Let me know when the nuclear war is going to be so that I can get it on my Outlook calendar.
That digital is somehow not "archival" because it requires electricity is a casuistic argument that ignores what you have to do to make most film viewable. Film requires electricity to convert into any usable format, unless you like solar powered viewers and slide film. The event that magically destroys the cloud and all locally stored copies of digital files will also likely wipe out the power grid, running water, and everything else that would affect viewing things on screen or allow them to be printed with an optical enlarger. As to individual carelessness, it happens with analogue materials too. People pitch printed photos and lose/destroy/dispose of negatives all the time. And there is generational rot where I get, for example, my grandparents' blurry and poorly exposed travel slides, scan all of them, and then don't have any place to put 200 Bell & Howell slide cubes.
I have TIFFs from 22+ years ago that are still readable.
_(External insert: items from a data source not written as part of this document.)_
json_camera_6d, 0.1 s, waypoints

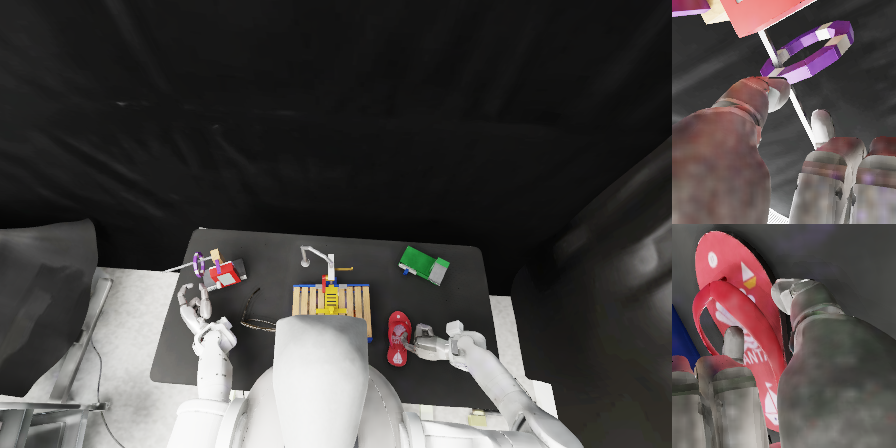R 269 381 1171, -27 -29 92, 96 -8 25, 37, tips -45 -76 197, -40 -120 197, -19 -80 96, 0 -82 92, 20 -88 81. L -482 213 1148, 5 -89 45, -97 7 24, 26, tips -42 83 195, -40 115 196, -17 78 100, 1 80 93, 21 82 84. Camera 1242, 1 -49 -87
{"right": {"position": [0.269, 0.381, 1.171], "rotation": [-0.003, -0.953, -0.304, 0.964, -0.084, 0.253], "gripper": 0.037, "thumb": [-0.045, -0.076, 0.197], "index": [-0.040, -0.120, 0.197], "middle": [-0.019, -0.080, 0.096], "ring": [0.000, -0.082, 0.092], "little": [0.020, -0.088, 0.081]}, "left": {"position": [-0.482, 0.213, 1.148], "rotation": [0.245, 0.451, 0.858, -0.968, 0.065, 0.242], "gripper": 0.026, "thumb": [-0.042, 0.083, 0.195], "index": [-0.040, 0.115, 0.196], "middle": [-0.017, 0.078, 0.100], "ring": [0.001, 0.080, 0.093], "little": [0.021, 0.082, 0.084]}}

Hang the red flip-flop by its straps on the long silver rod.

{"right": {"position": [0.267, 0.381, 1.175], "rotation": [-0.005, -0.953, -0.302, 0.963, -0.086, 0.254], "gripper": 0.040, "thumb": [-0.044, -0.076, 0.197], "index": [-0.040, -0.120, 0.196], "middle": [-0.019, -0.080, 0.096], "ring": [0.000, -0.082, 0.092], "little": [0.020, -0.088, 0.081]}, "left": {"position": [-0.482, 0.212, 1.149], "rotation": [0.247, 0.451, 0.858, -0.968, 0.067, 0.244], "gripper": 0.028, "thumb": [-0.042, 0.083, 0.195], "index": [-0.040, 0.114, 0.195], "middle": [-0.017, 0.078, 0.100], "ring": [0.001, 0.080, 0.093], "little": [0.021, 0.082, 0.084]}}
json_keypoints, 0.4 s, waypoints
But I am more worried about the following, all of which have been happening in that timeframe:
- That maintenance support for film cameras is no longer convenient, fast, or cheap
- That the last good enlargers were made several years ago now.
- That few really good film scanners are still being made at a price point that is even remotely affordable.
- That environmental concerns are driving up the cost of the silver process.
- That the creeping war on incandescent lighting will eliminate the halogen bulbs needed for multicontrast printing.
The only thing that is actually safe is dark-stored, printed copies. That's the miracle that saves things, and you can get that from any source, digital or film.